Emma -   Well, it' important because we've known for a number of years that memories, once acquired by the brain are not just resistant and stored away like files in filing cabinet.  Once a memory is recalled, it's actually opened up again and what we call 'de-stabilised'.  So, in this stage, it can integrate new information and be updated.  So, by retrieving your fearful memory, you de-stabilise it.  in that instance, if you have interfering therapies, be there behavioural therapies or drugs, one of the ultimate goals for a lot of research right now is blocking the persistence of those damaging or fearful memories.  So, you'll retrieve them, they become de-stabilised and at that point, you use a therapy which will prevent them from persisting.

Ginny -   Quickly, you mentioned a drug that might be useful for this.  How long is it going to be before we have one that we can actually use to help people or is it already there?

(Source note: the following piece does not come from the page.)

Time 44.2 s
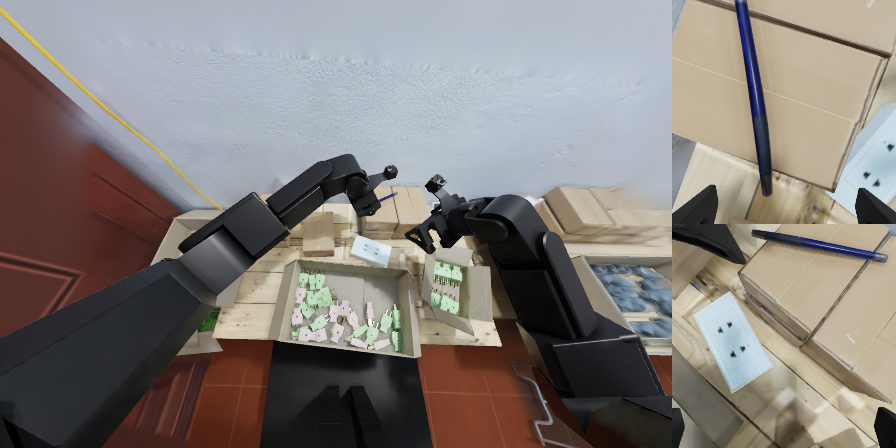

Emma -   At the moment, there's no real drugs that can target the memory sides of PTSD.  Most people are treated with antidepressants or anti-anxiety drugs.  But research is really striving on to try and find particularly balance of the chemicals involved in the stress system such as adrenaline which not only has act on the body, but acts in the brain as noradrenalin.  So, there's a lot of focus on blocking the receptors for noradrenalin in the brain and trying to understand how that might be able to be a future treatment maybe.

Ginny -   Lots of promising ideas then.  Thank you.  That was Dr. Emma Cahil from Cambridge University.